FOLHA - "A Batalha de Argel" deve suas inovações a Jean Rouch?
COUTINHO
- Não propriamente a Jean Rouch, mas a um espírito que havia nesse momento no cinema, em que tudo parecia possível. Havia o som direto, e a partir disso a ligação do documentário com a ficção passou a ser uma coisa muito mais interessante. Estava no espírito desse tempo fazer um filme como esse. Não só por causa da esperança política, mas também do ponto de vista formal. Uma das combinações é a que ele fez em "A Batalha de Argel".

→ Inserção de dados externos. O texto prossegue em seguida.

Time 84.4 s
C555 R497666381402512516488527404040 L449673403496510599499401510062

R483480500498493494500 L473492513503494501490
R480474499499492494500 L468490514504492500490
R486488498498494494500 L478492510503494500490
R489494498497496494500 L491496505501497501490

FOLHA - Por que especialmente "A Batalha de Argel" virou um marco?
COUTINHO
- Não sei, esse filme voltou à baila porque dizem que os americanos passavam na CIA, sei lá... O filme mostra um esquema de guerrilha, de tortura como solução. Há um único ator profissional, o que faz um oficial francês, o torturador, se não me engano. É um filme à frente dos outros, ficou na história um pouco por causa disso.

FOLHA - E "Queimada", ficou famoso pela tentativa de visão marxista do colonialismo?
COUTINHO
- Faz muito tempo que o vi, mas acho que foi pelo fato de tentar botar um roteiro de esquema marxista com Marlon Brando. Marlon Brando -nas filmagens, deve ter sido uma briga terrível...- foi um elemento de atração extraordinária... No filme eram ele e os atores desconhecidos. "A Batalha de Argel" e "Queimada" foram os dois grandes momentos da carreira do Pontecorvo.

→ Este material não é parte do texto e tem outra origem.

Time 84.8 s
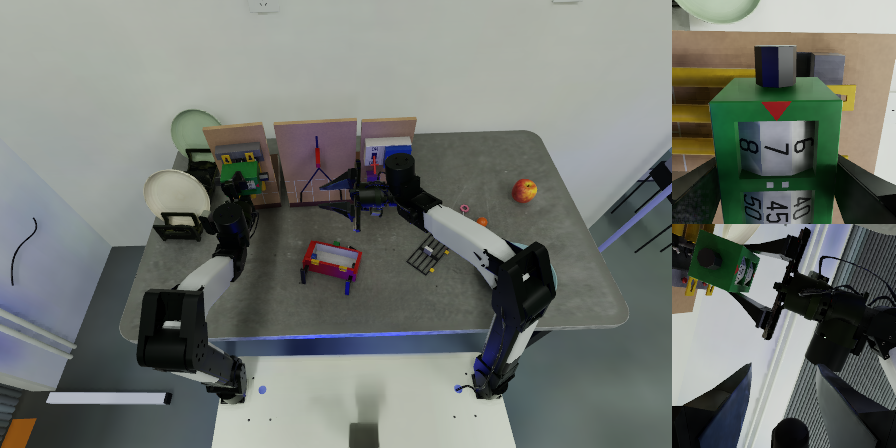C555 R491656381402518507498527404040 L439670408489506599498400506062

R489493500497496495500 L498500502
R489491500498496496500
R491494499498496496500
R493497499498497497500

FOLHA - A opção pelo cinema político de uma forma tão aberta acabou provocando seu ostracismo?
COUTINHO
- Não sei dizer, porque é muito pessoal, talvez fosse perfeccionista. Mas ele mesmo fala de vários projetos que não vingaram, depois fez um ou outro. Não acredito que tenha sido por problemas políticos. Ao contrário, os anos 60 foram um período ótimo para esse tipo de cinema. Mas no cinema você sempre compõe com o real. Deve ter alguma coisa a ver com o espírito e o temperamento dele.

FOLHA - O que vai ficar na memória do cinema de Pontecorvo?
COUTINHO
- Seria bom que os outros filmes fossem relançados em DVD, senão ele vai ficar sempre como o cara de um filme só.

FOLHA - No Brasil esse filme ficou marcado por causa do momento político, com o regime militar?
COUTINHO
- Um pouco, sim. Aquele filme "Os Companheiros", do [Mario] Monicelli, também foi típico. Para todo o pessoal de esquerda daquela época foi um filme idolatrado. Por isso seria bom vê-lo hoje, fora desse contexto.